Because the VaKashani were hosts to the foreign delegation and thus entitled to a percentage of Supaari's profit, the village would move nearly a year ahead of schedule closer to breeding rights. Supaari was pleased for them, and slightly envious. If life were as simple and straightforward for a Jana'ata third as for a Runa corporation, his own problem would have been solved. He could simply buy breeding rights and get on with it, having proven his fiscal responsibility and obedience to the government. But Jana'ata life was never simple and rarely straightforward. Deep in the Jana'ata soul there was an almost unshakable conviction that things must be controlled, thought out, done correctly, that there was very little margin for error in life. Tradition was safety; change was danger. Even Supaari felt this, although he defied the instinct often and to his profit.

The storytellers claimed that the first five Jana'ata hunters and the first five Runa herds were created by Ingwy on an island, where balance could be easily lost and annihilation was the price of poor stewardship. Five times the hunters and their mates erred: leaving things to chance, killing without thought, letting their own numbers grow uncontrolled, and all was lost. On the sixth attempt, Tikat Father of Us All learned to breed the Runa and Sa'arhi Our Mother was made his consort and they were brought to the mainland and given dominion. There were other stories about Pa'au and Tiha'ai and the first brothers, and on and on. Who knew? Maybe there was some truth in it all, but Supaari was a skeptic. The Ingwy Cycle was too pat an explanation for duogeniture, too convenient for the firsts and seconds justifying their grip on the world.

It didn't matter. Whether the legends grew from ancient seeds of truth or sprang fully formed from the self-interest of the rulers, Supaari thought, things are as they are. He was a third; how, then, to convince the Reshtar of Galatna that Supaari VaGayjur was worthy of being created Founder? It was a delicate business and required subtlety and cunning, for reshtari were rarely generous in granting to others the very prerogative denied themselves. Somehow, Hlavin Kitheri must come to believe it was in his interest to bestow this privilege. A pretty puzzle for Supaari VaGayjur.

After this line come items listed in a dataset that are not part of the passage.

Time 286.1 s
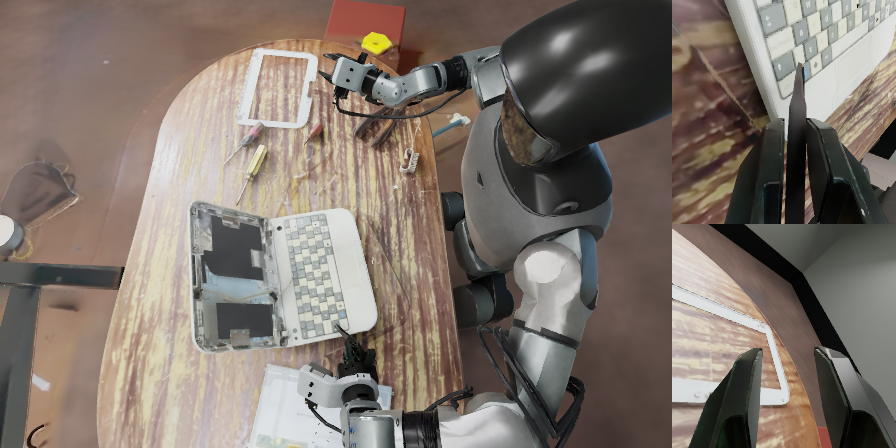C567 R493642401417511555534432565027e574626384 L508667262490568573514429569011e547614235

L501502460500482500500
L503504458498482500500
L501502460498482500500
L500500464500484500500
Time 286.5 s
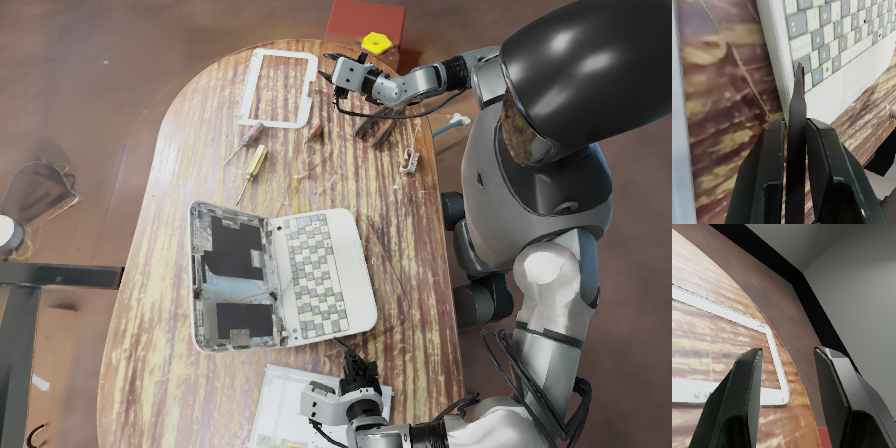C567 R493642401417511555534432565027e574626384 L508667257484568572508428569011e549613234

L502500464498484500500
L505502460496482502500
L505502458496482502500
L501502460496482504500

He let the problem go, for pursuit can drive the quarry away. Better to stroll along, alert for opportunity, wasting no effort on mad dashes and undignified chases. If one is patient, he knew, something always comes within reach.


After Supaari's first visit, the Jesuit party settled into a routine that made their second full year on Rakhat as productive and satisfying as they could have hoped for.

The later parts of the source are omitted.